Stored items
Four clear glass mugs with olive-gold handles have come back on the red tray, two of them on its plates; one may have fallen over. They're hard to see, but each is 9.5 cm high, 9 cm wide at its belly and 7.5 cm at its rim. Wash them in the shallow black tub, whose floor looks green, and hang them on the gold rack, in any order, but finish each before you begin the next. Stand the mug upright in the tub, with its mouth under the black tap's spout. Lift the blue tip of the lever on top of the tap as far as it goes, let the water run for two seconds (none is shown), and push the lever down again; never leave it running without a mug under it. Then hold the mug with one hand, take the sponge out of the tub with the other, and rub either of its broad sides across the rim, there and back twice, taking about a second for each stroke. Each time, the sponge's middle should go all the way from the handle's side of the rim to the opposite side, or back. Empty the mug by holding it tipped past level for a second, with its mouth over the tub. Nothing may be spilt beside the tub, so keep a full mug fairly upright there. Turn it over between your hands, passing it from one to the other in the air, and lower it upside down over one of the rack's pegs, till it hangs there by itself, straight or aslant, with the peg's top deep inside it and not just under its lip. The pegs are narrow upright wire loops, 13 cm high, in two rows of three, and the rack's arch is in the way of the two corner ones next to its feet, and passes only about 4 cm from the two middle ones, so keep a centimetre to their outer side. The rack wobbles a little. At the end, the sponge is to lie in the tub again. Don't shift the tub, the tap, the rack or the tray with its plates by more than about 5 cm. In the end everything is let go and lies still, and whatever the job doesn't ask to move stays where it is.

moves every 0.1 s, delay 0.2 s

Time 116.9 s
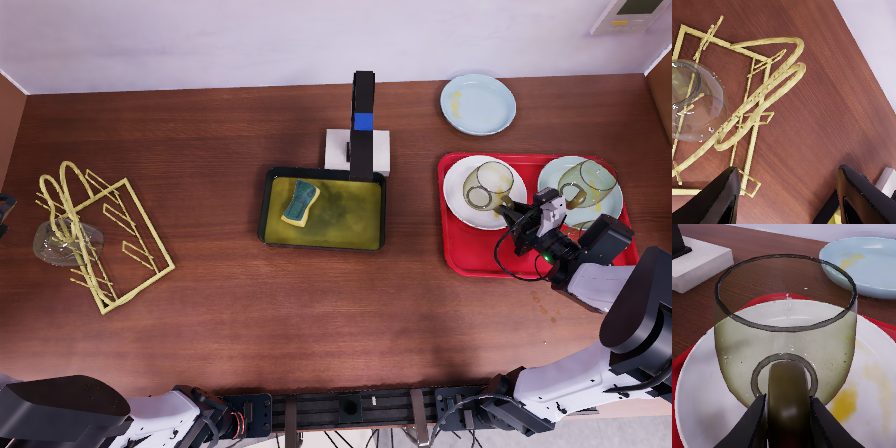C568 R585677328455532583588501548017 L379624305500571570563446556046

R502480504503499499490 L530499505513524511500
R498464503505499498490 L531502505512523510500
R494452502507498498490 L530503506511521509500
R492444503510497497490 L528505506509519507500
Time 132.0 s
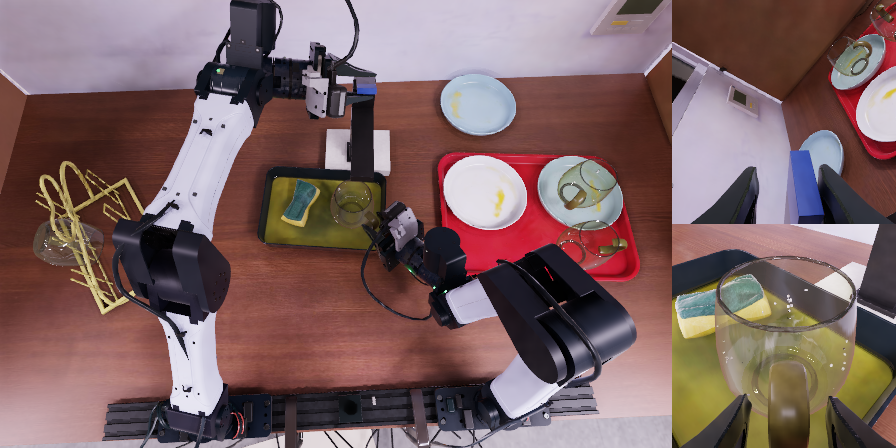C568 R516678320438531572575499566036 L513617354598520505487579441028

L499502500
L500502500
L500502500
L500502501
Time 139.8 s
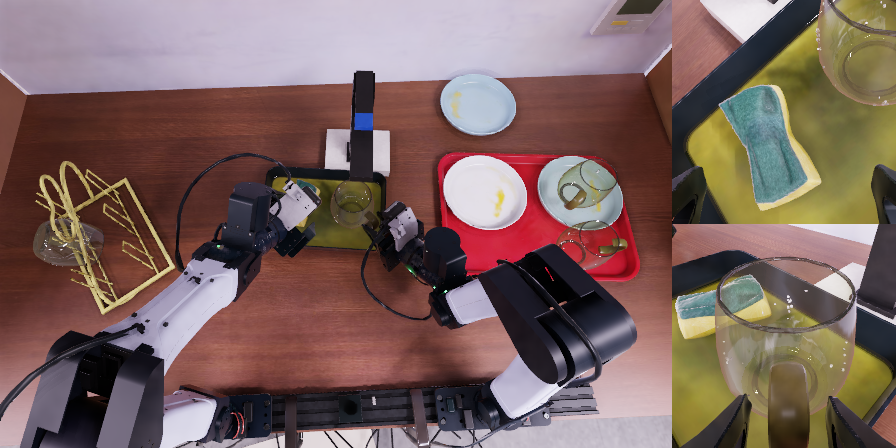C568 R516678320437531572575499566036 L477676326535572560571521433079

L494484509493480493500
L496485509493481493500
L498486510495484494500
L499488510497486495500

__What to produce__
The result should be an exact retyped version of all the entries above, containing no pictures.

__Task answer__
Four clear glass mugs with olive-gold handles have come back on the red tray, two of them on its plates; one may have fallen over. They're hard to see, but each is 9.5 cm high, 9 cm wide at its belly and 7.5 cm at its rim. Wash them in the shallow black tub, whose floor looks green, and hang them on the gold rack, in any order, but finish each before you begin the next. Stand the mug upright in the tub, with its mouth under the black tap's spout. Lift the blue tip of the lever on top of the tap as far as it goes, let the water run for two seconds (none is shown), and push the lever down again; never leave it running without a mug under it. Then hold the mug with one hand, take the sponge out of the tub with the other, and rub either of its broad sides across the rim, there and back twice, taking about a second for each stroke. Each time, the sponge's middle should go all the way from the handle's side of the rim to the opposite side, or back. Empty the mug by holding it tipped past level for a second, with its mouth over the tub. Nothing may be spilt beside the tub, so keep a full mug fairly upright there. Turn it over between your hands, passing it from one to the other in the air, and lower it upside down over one of the rack's pegs, till it hangs there by itself, straight or aslant, with the peg's top deep inside it and not just under its lip. The pegs are narrow upright wire loops, 13 cm high, in two rows of three, and the rack's arch is in the way of the two corner ones next to its feet, and passes only about 4 cm from the two middle ones, so keep a centimetre to their outer side. The rack wobbles a little. At the end, the sponge is to lie in the tub again. Don't shift the tub, the tap, the rack or the tray with its plates by more than about 5 cm. In the end everything is let go and lies still, and whatever the job doesn't ask to move stays where it is.

moves every 0.1 s, delay 0.2 s

Time 116.9 s
C568 R585677328455532583588501548017 L379624305500571570563446556046

R502480504503499499490 L530499505513524511500
R498464503505499498490 L531502505512523510500
R494452502507498498490 L530503506511521509500
R492444503510497497490 L528505506509519507500
Time 132.0 s
C568 R516678320438531572575499566036 L513617354598520505487579441028

L499502500
L500502500
L500502500
L500502501
Time 139.8 s
C568 R516678320437531572575499566036 L477676326535572560571521433079

L494484509493480493500
L496485509493481493500
L498486510495484494500
L499488510497486495500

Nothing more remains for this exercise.